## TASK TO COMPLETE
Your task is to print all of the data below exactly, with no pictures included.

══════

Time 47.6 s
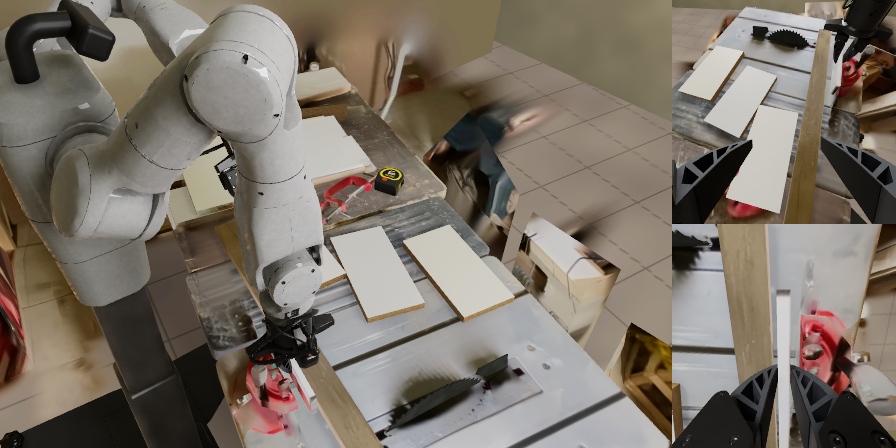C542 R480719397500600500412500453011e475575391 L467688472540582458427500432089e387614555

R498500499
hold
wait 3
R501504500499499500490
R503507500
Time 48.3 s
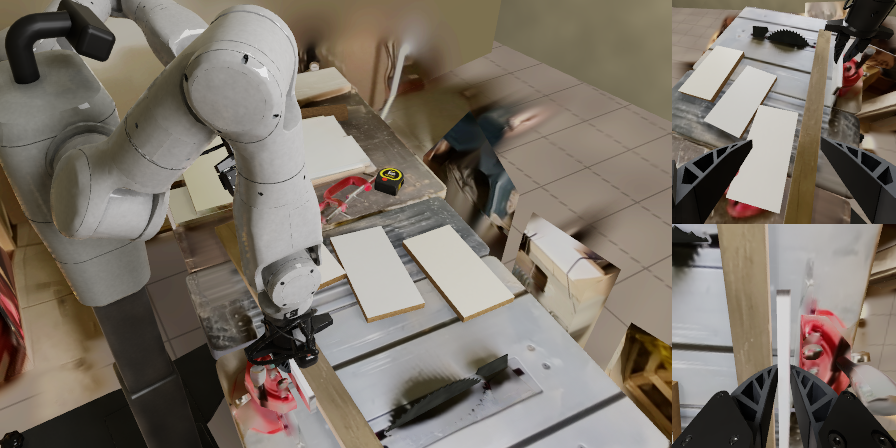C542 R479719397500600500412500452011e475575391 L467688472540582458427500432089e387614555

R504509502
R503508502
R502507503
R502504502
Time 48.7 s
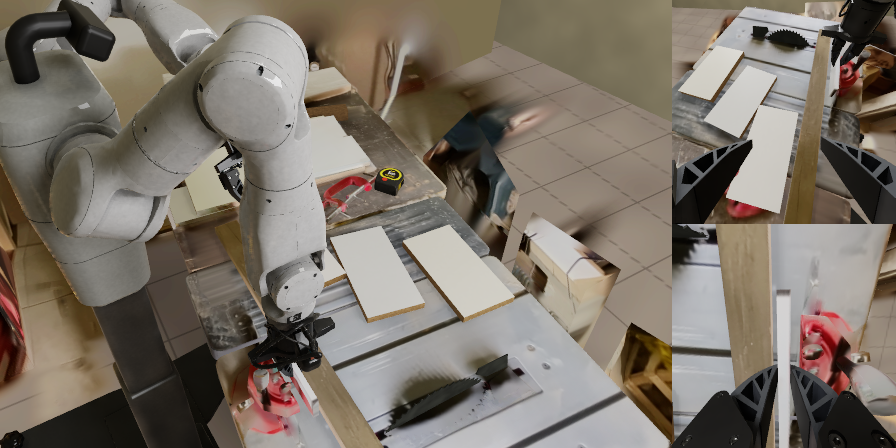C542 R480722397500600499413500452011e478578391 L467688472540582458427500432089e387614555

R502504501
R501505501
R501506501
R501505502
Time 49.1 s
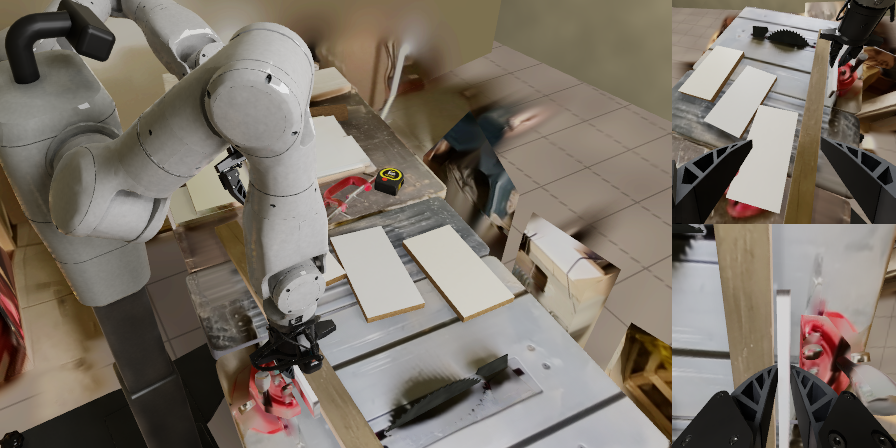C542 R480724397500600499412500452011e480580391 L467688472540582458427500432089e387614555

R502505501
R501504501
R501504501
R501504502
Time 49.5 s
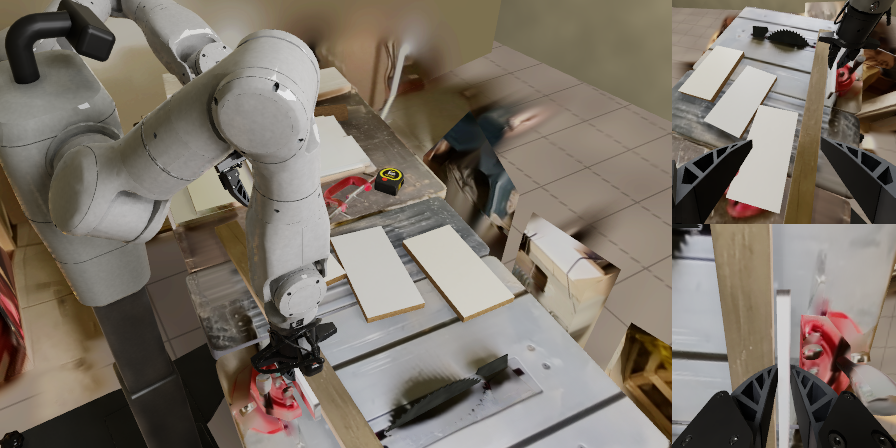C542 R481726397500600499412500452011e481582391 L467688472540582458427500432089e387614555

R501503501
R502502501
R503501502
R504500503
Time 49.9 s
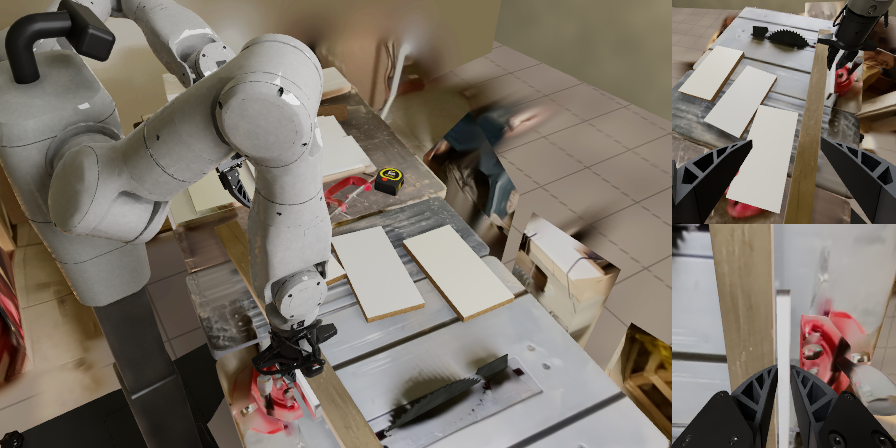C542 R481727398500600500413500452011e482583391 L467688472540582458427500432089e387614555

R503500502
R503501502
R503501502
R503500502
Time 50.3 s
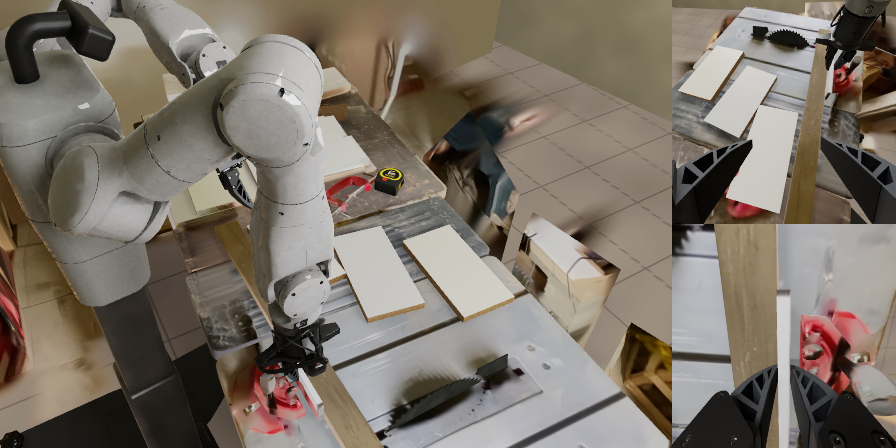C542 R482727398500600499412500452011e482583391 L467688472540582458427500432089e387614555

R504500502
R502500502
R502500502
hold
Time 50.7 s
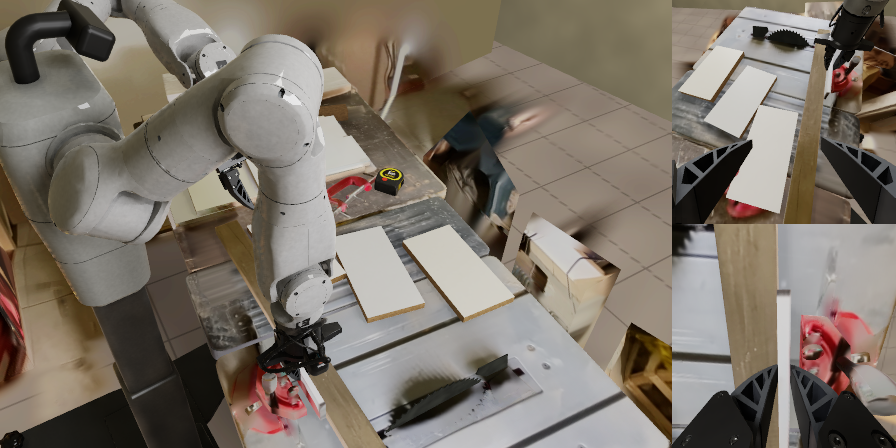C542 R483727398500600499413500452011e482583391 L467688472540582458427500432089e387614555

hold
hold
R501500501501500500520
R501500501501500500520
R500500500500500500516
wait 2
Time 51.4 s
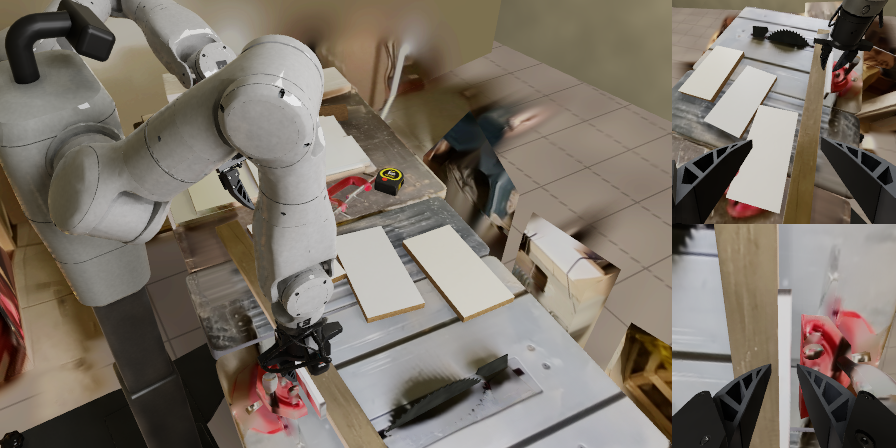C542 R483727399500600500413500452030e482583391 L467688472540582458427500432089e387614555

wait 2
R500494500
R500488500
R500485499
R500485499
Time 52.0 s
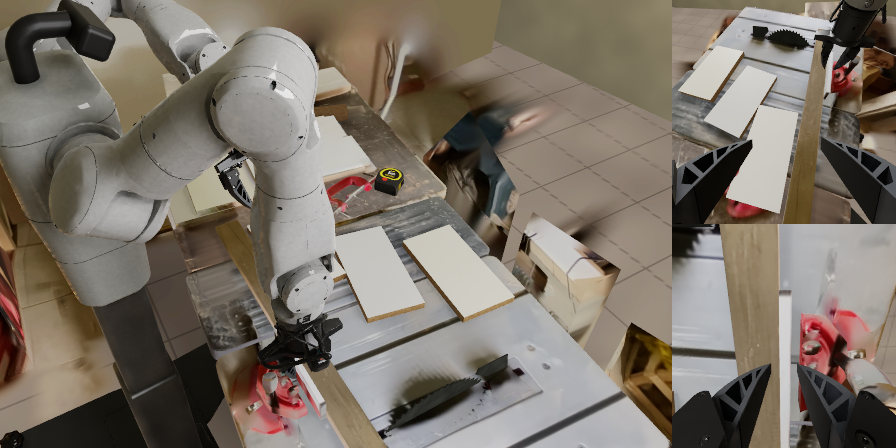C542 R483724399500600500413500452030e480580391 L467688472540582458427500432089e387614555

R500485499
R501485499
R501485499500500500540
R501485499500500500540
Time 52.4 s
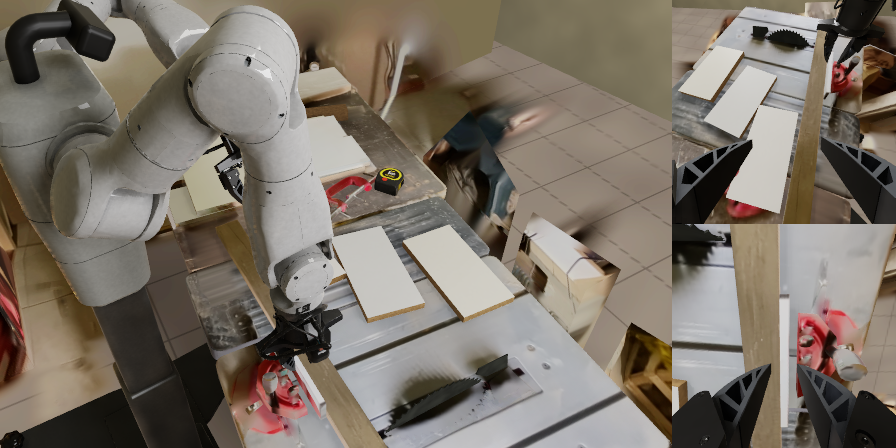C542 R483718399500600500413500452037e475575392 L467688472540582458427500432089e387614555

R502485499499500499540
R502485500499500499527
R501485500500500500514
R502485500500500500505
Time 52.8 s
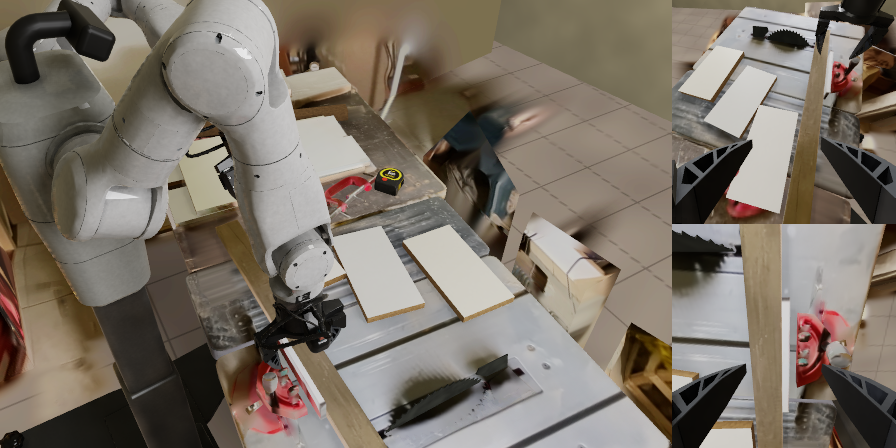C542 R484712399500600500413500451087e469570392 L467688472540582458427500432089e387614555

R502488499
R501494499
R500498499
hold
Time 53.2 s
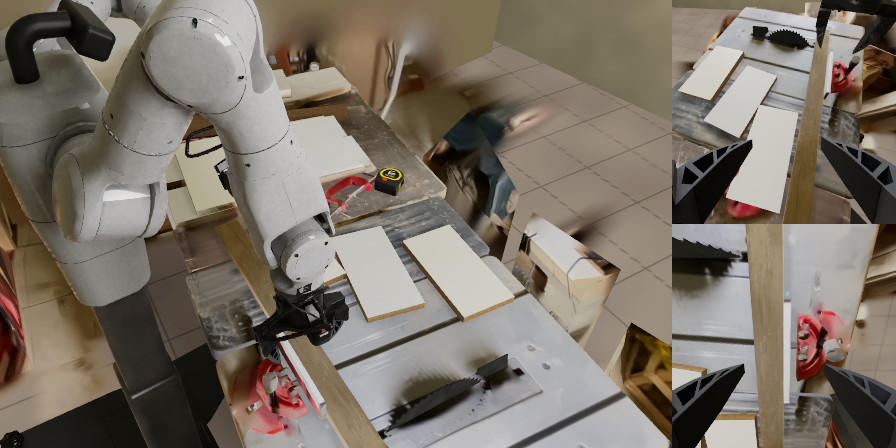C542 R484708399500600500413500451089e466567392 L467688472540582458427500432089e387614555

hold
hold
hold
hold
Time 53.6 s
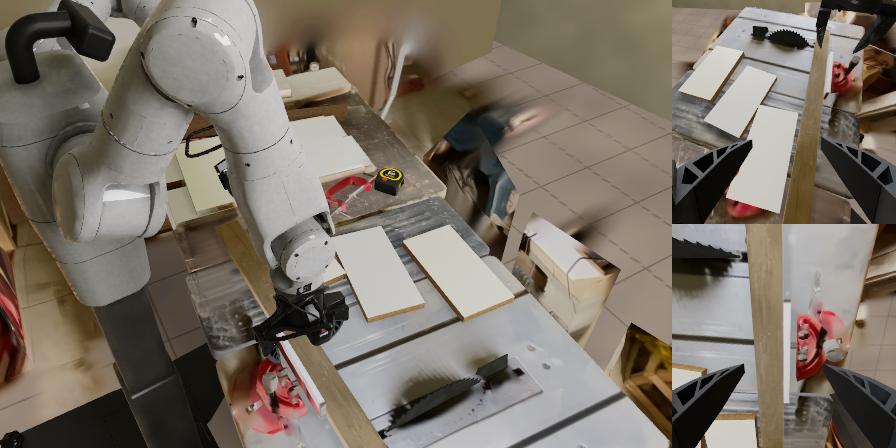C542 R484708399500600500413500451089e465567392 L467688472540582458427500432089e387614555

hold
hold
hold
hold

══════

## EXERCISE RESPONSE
Time 47.6 s
C542 R480719397500600500412500453011e475575391 L467688472540582458427500432089e387614555

R498500499
hold
wait 3
R501504500499499500490
R503507500
Time 48.3 s
C542 R479719397500600500412500452011e475575391 L467688472540582458427500432089e387614555

R504509502
R503508502
R502507503
R502504502
Time 48.7 s
C542 R480722397500600499413500452011e478578391 L467688472540582458427500432089e387614555

R502504501
R501505501
R501506501
R501505502
Time 49.1 s
C542 R480724397500600499412500452011e480580391 L467688472540582458427500432089e387614555

R502505501
R501504501
R501504501
R501504502
Time 49.5 s
C542 R481726397500600499412500452011e481582391 L467688472540582458427500432089e387614555

R501503501
R502502501
R503501502
R504500503
Time 49.9 s
C542 R481727398500600500413500452011e482583391 L467688472540582458427500432089e387614555

R503500502
R503501502
R503501502
R503500502
Time 50.3 s
C542 R482727398500600499412500452011e482583391 L467688472540582458427500432089e387614555

R504500502
R502500502
R502500502
hold
Time 50.7 s
C542 R483727398500600499413500452011e482583391 L467688472540582458427500432089e387614555

hold
hold
R501500501501500500520
R501500501501500500520
R500500500500500500516
wait 2
Time 51.4 s
C542 R483727399500600500413500452030e482583391 L467688472540582458427500432089e387614555

wait 2
R500494500
R500488500
R500485499
R500485499
Time 52.0 s
C542 R483724399500600500413500452030e480580391 L467688472540582458427500432089e387614555

R500485499
R501485499
R501485499500500500540
R501485499500500500540
Time 52.4 s
C542 R483718399500600500413500452037e475575392 L467688472540582458427500432089e387614555

R502485499499500499540
R502485500499500499527
R501485500500500500514
R502485500500500500505
Time 52.8 s
C542 R484712399500600500413500451087e469570392 L467688472540582458427500432089e387614555

R502488499
R501494499
R500498499
hold
Time 53.2 s
C542 R484708399500600500413500451089e466567392 L467688472540582458427500432089e387614555

hold
hold
hold
hold
Time 53.6 s
C542 R484708399500600500413500451089e465567392 L467688472540582458427500432089e387614555

hold
hold
hold
hold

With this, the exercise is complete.